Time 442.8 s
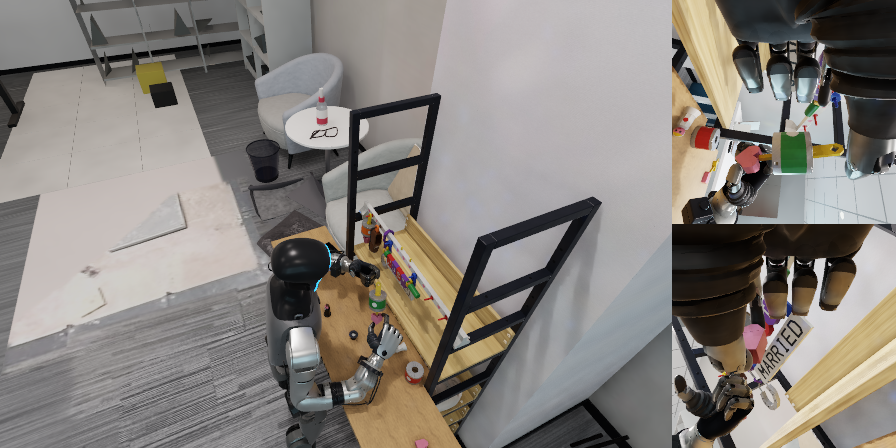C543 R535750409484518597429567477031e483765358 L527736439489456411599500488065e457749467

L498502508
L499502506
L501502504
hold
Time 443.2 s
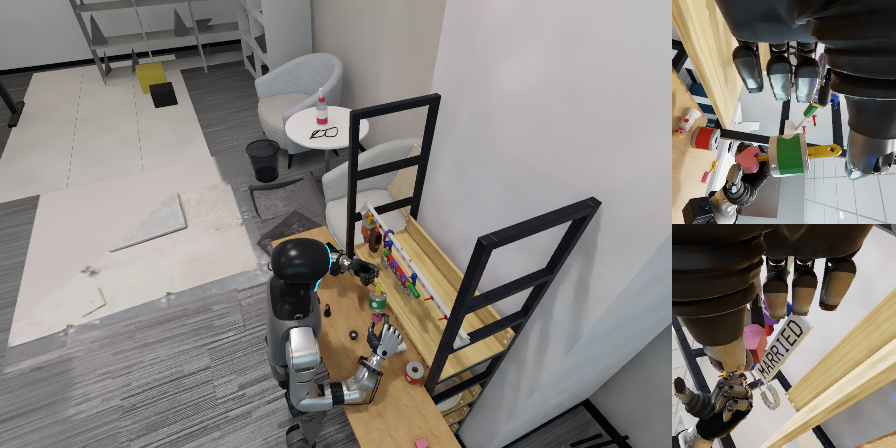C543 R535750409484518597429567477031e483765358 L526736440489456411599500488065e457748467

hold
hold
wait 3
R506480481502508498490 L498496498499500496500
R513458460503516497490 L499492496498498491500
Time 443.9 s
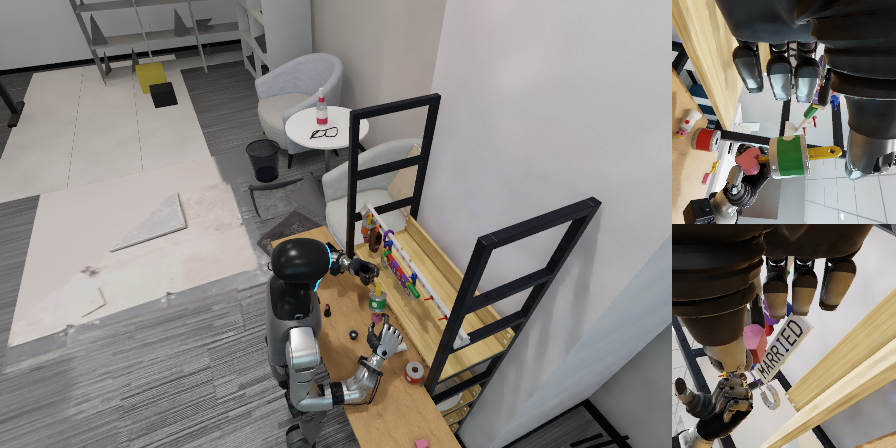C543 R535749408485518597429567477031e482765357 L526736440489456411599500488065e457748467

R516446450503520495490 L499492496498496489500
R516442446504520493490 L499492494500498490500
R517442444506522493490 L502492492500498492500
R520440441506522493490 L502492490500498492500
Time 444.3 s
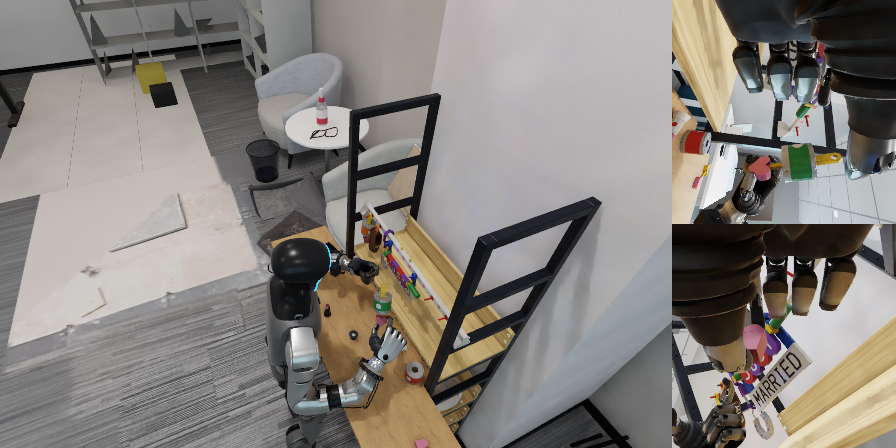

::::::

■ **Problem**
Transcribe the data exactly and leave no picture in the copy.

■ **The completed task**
Time 442.8 s
C543 R535750409484518597429567477031e483765358 L527736439489456411599500488065e457749467

L498502508
L499502506
L501502504
hold
Time 443.2 s
C543 R535750409484518597429567477031e483765358 L526736440489456411599500488065e457748467

hold
hold
wait 3
R506480481502508498490 L498496498499500496500
R513458460503516497490 L499492496498498491500
Time 443.9 s
C543 R535749408485518597429567477031e482765357 L526736440489456411599500488065e457748467

R516446450503520495490 L499492496498496489500
R516442446504520493490 L499492494500498490500
R517442444506522493490 L502492492500498492500
R520440441506522493490 L502492490500498492500
Time 444.3 s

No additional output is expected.